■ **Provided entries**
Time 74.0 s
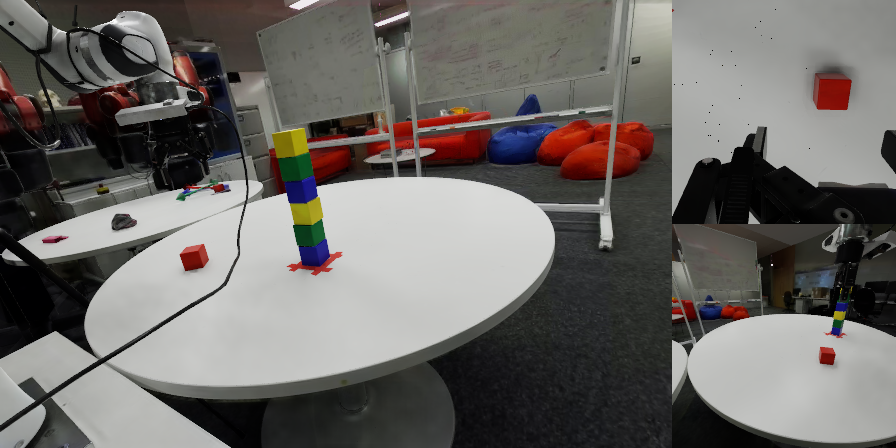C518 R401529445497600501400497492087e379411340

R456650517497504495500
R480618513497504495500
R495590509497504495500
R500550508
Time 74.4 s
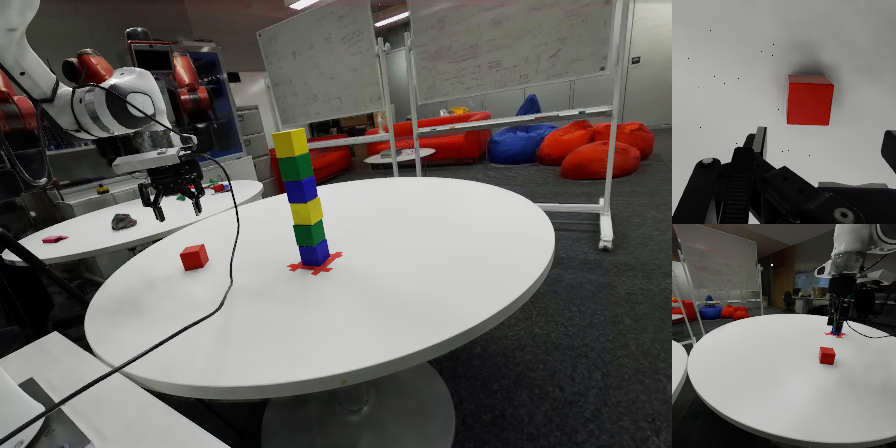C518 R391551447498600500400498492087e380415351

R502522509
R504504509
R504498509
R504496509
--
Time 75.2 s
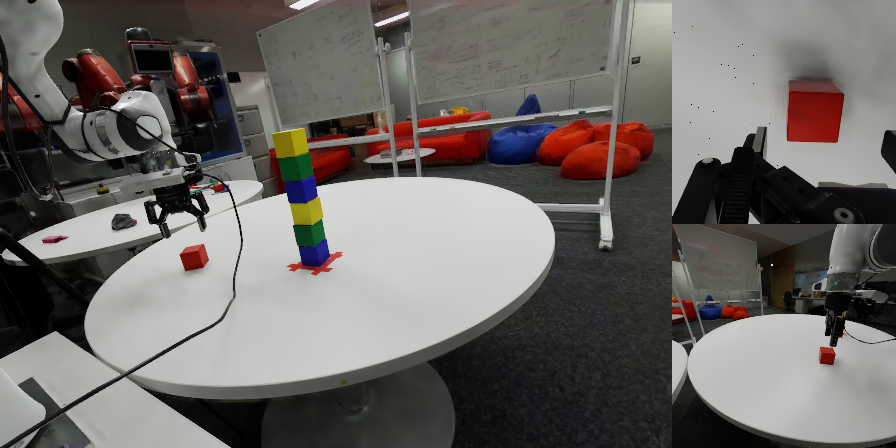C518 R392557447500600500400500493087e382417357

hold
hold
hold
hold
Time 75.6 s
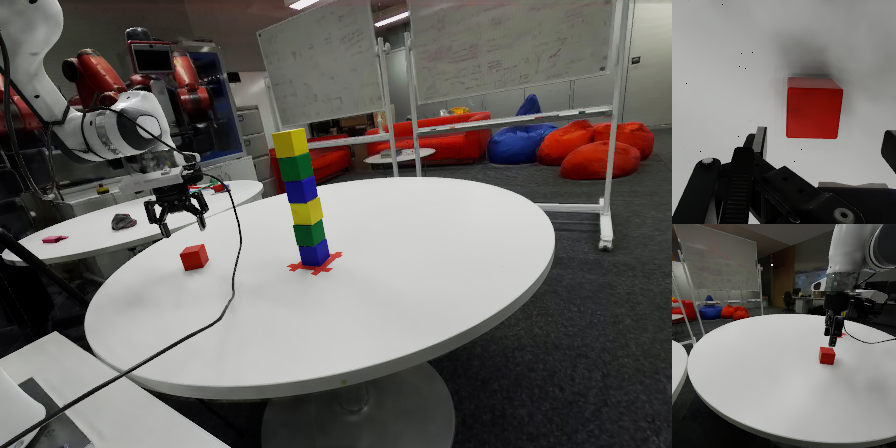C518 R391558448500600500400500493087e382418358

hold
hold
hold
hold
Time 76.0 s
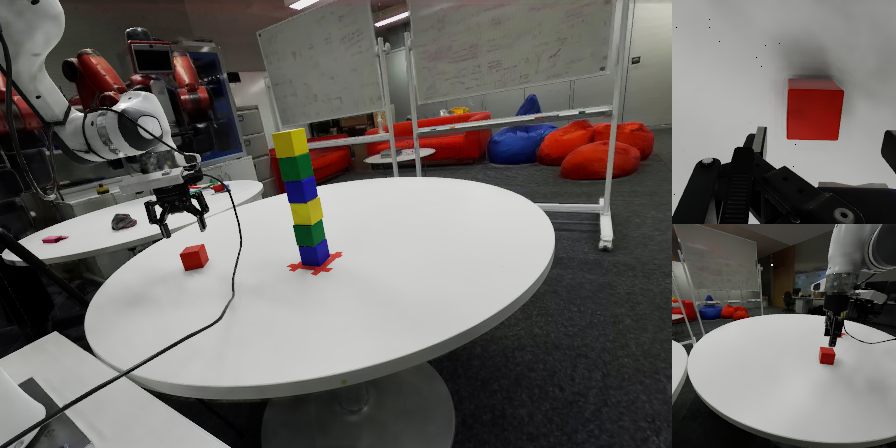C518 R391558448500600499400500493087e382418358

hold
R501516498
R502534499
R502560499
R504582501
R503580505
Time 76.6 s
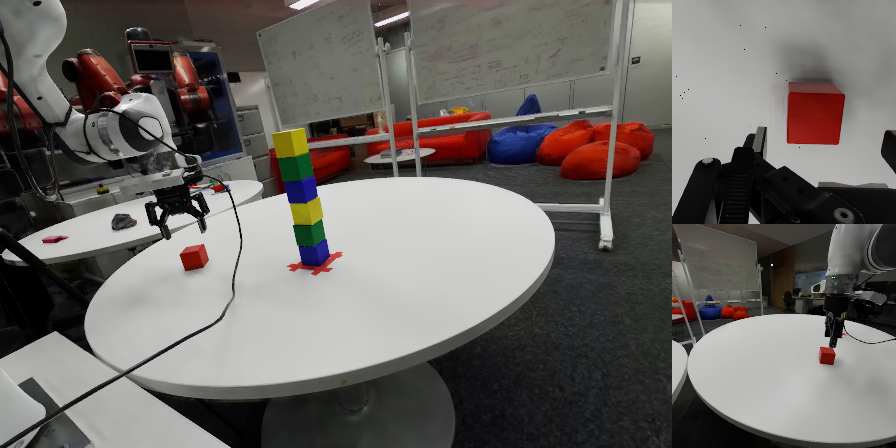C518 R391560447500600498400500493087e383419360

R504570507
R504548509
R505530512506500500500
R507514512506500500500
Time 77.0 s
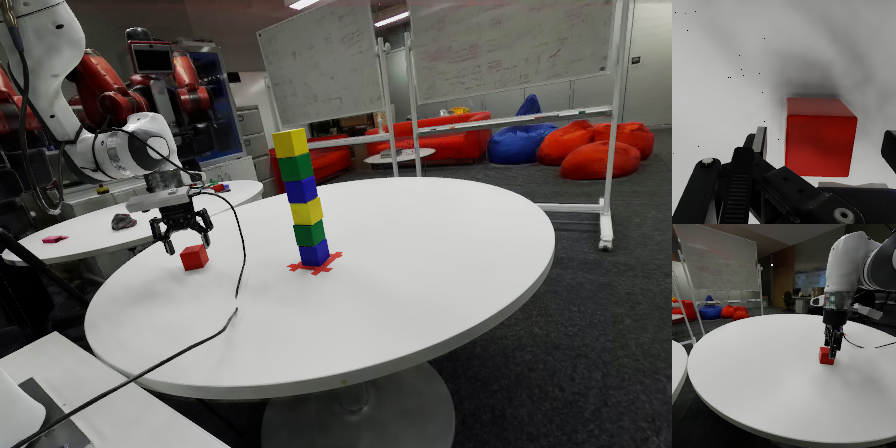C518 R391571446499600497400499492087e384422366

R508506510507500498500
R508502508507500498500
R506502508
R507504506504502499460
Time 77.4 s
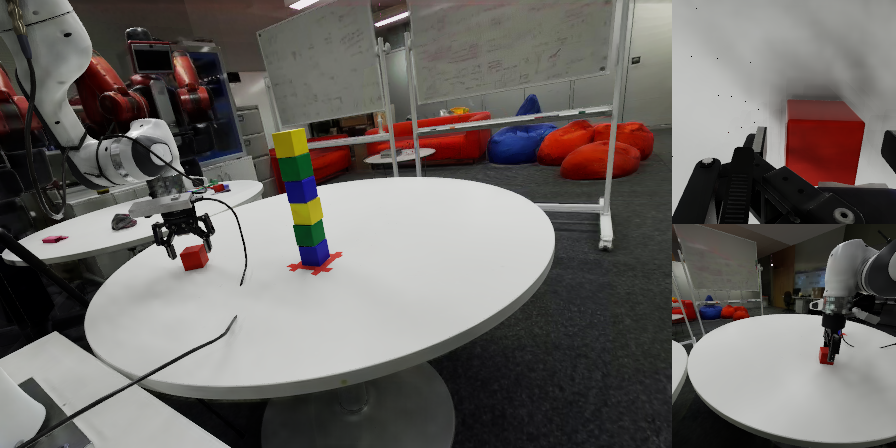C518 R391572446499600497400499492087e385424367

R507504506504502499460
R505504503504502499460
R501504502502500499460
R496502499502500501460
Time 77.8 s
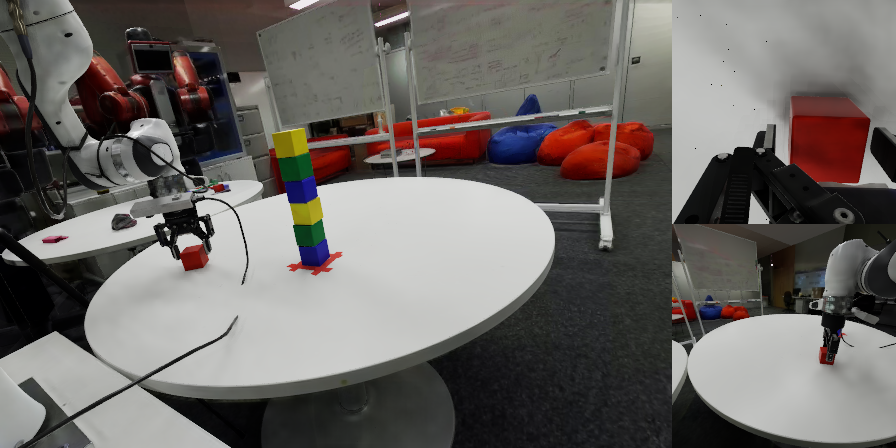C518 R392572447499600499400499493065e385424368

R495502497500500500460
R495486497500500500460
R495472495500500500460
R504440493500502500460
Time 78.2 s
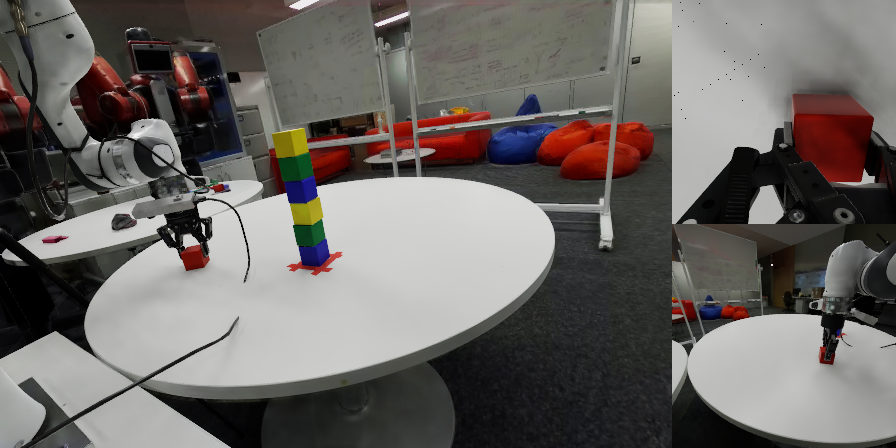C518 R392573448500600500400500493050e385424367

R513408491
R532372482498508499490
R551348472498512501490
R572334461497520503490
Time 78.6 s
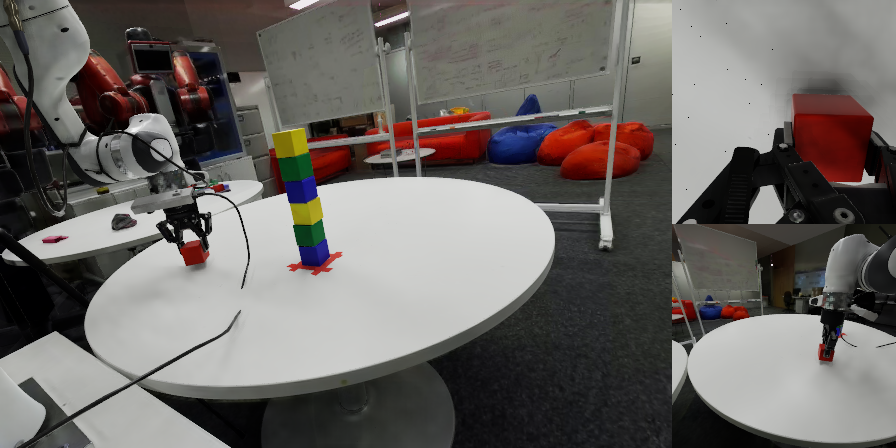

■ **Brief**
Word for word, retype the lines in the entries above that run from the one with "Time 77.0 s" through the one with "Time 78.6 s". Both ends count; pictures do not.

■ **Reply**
Time 77.0 s
C518 R391571446499600497400499492087e384422366

R508506510507500498500
R508502508507500498500
R506502508
R507504506504502499460
Time 77.4 s
C518 R391572446499600497400499492087e385424367

R507504506504502499460
R505504503504502499460
R501504502502500499460
R496502499502500501460
Time 77.8 s
C518 R392572447499600499400499493065e385424368

R495502497500500500460
R495486497500500500460
R495472495500500500460
R504440493500502500460
Time 78.2 s
C518 R392573448500600500400500493050e385424367

R513408491
R532372482498508499490
R551348472498512501490
R572334461497520503490
Time 78.6 s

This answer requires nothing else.